As a developer, you know that investing in a California investment partnership can prove quite lucrative. But before you invest, you need to make certain that you understand how California law defines and treats these investments.
For instance, as FindLaw explains, Section 17955 of the California Revenue and Taxation Code defines an investment partnership as one in which at least 90% of its investment securities represent a combination of bank or other financial institution deposits and the office space and equipment necessary to conduct business.
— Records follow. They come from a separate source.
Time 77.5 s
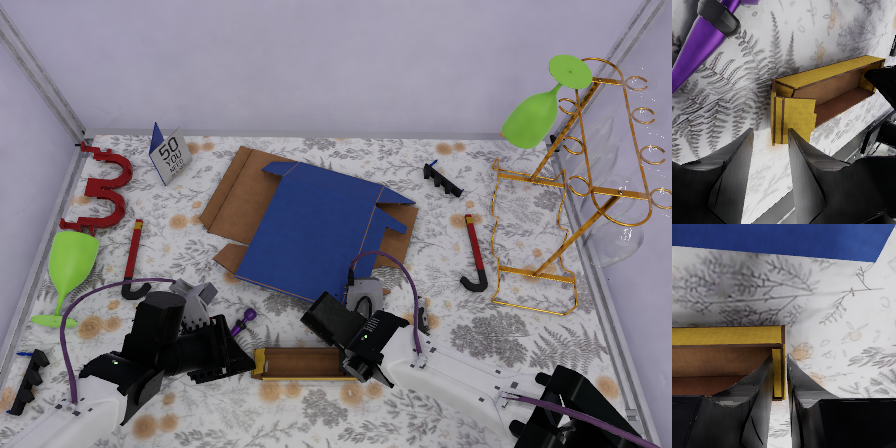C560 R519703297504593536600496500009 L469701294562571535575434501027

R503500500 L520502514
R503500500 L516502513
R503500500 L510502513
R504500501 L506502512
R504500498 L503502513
In addition, at least 90% of its gross income must derive from the dividends, interests and gains it receives from selling or exchanging its qualifying investment securities.
Qualifying investment securities
As for “qualifying investment securities,” they can include such things as the following:
- Common stock
- Foreign or domestic deposits of cash or currency equivalents
- Securities backed by mortgages or other assets
- Repurchase agreements
- Futures contracts for stocks or bonds
- Regulated futures contracts
Under no circumstances, however, does your interest in any partnership other than another investment partnership qualify as an investment security.
If you do not live in California on a full-time basis, you will not have to pay California income tax on the dividends, interest or gains you receive from your qualifying securities under several specified circumstances including any of the following:
- Your only contact with the investment partnership is through a California broker, dealer or other financial advisor
- The partnership qualifies as a California investment partnership, regardless of whether or not it locates its principal place of business in California
- The partnership qualifies as a regulated investment company, regardless of whether or not it locates its principal place of business in California
This is general educational information and not intended to provide legal advice.